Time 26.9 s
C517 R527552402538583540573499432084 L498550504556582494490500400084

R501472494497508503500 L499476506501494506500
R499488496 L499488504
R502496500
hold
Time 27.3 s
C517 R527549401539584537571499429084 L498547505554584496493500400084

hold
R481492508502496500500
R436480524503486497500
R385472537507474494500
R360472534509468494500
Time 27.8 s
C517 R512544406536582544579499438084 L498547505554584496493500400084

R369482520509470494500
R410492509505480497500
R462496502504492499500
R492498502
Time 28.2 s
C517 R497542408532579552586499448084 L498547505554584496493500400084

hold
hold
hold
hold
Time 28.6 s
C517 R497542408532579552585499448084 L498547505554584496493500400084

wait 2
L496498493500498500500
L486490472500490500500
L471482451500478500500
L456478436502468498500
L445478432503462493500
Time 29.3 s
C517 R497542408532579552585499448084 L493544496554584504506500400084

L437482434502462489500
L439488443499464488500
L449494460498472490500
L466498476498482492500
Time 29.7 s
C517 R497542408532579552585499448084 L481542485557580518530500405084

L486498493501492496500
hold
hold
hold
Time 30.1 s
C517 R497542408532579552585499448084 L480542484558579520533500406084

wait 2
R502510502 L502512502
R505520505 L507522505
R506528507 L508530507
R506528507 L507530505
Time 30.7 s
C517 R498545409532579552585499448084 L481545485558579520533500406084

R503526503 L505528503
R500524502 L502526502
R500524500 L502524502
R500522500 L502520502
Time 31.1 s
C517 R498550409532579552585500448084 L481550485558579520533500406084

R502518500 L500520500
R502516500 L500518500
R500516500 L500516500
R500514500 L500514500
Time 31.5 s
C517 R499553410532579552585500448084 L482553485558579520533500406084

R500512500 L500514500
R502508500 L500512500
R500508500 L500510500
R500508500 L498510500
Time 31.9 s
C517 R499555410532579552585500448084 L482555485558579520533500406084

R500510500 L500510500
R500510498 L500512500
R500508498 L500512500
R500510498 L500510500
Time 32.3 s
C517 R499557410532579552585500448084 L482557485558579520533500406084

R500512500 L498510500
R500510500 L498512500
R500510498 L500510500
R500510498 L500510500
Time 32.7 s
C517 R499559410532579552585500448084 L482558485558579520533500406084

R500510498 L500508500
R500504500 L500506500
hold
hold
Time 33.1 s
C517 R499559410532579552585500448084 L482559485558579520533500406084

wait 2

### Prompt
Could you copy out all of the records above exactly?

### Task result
Time 26.9 s
C517 R527552402538583540573499432084 L498550504556582494490500400084

R501472494497508503500 L499476506501494506500
R499488496 L499488504
R502496500
hold
Time 27.3 s
C517 R527549401539584537571499429084 L498547505554584496493500400084

hold
R481492508502496500500
R436480524503486497500
R385472537507474494500
R360472534509468494500
Time 27.8 s
C517 R512544406536582544579499438084 L498547505554584496493500400084

R369482520509470494500
R410492509505480497500
R462496502504492499500
R492498502
Time 28.2 s
C517 R497542408532579552586499448084 L498547505554584496493500400084

hold
hold
hold
hold
Time 28.6 s
C517 R497542408532579552585499448084 L498547505554584496493500400084

wait 2
L496498493500498500500
L486490472500490500500
L471482451500478500500
L456478436502468498500
L445478432503462493500
Time 29.3 s
C517 R497542408532579552585499448084 L493544496554584504506500400084

L437482434502462489500
L439488443499464488500
L449494460498472490500
L466498476498482492500
Time 29.7 s
C517 R497542408532579552585499448084 L481542485557580518530500405084

L486498493501492496500
hold
hold
hold
Time 30.1 s
C517 R497542408532579552585499448084 L480542484558579520533500406084

wait 2
R502510502 L502512502
R505520505 L507522505
R506528507 L508530507
R506528507 L507530505
Time 30.7 s
C517 R498545409532579552585499448084 L481545485558579520533500406084

R503526503 L505528503
R500524502 L502526502
R500524500 L502524502
R500522500 L502520502
Time 31.1 s
C517 R498550409532579552585500448084 L481550485558579520533500406084

R502518500 L500520500
R502516500 L500518500
R500516500 L500516500
R500514500 L500514500
Time 31.5 s
C517 R499553410532579552585500448084 L482553485558579520533500406084

R500512500 L500514500
R502508500 L500512500
R500508500 L500510500
R500508500 L498510500
Time 31.9 s
C517 R499555410532579552585500448084 L482555485558579520533500406084

R500510500 L500510500
R500510498 L500512500
R500508498 L500512500
R500510498 L500510500
Time 32.3 s
C517 R499557410532579552585500448084 L482557485558579520533500406084

R500512500 L498510500
R500510500 L498512500
R500510498 L500510500
R500510498 L500510500
Time 32.7 s
C517 R499559410532579552585500448084 L482558485558579520533500406084

R500510498 L500508500
R500504500 L500506500
hold
hold
Time 33.1 s
C517 R499559410532579552585500448084 L482559485558579520533500406084

wait 2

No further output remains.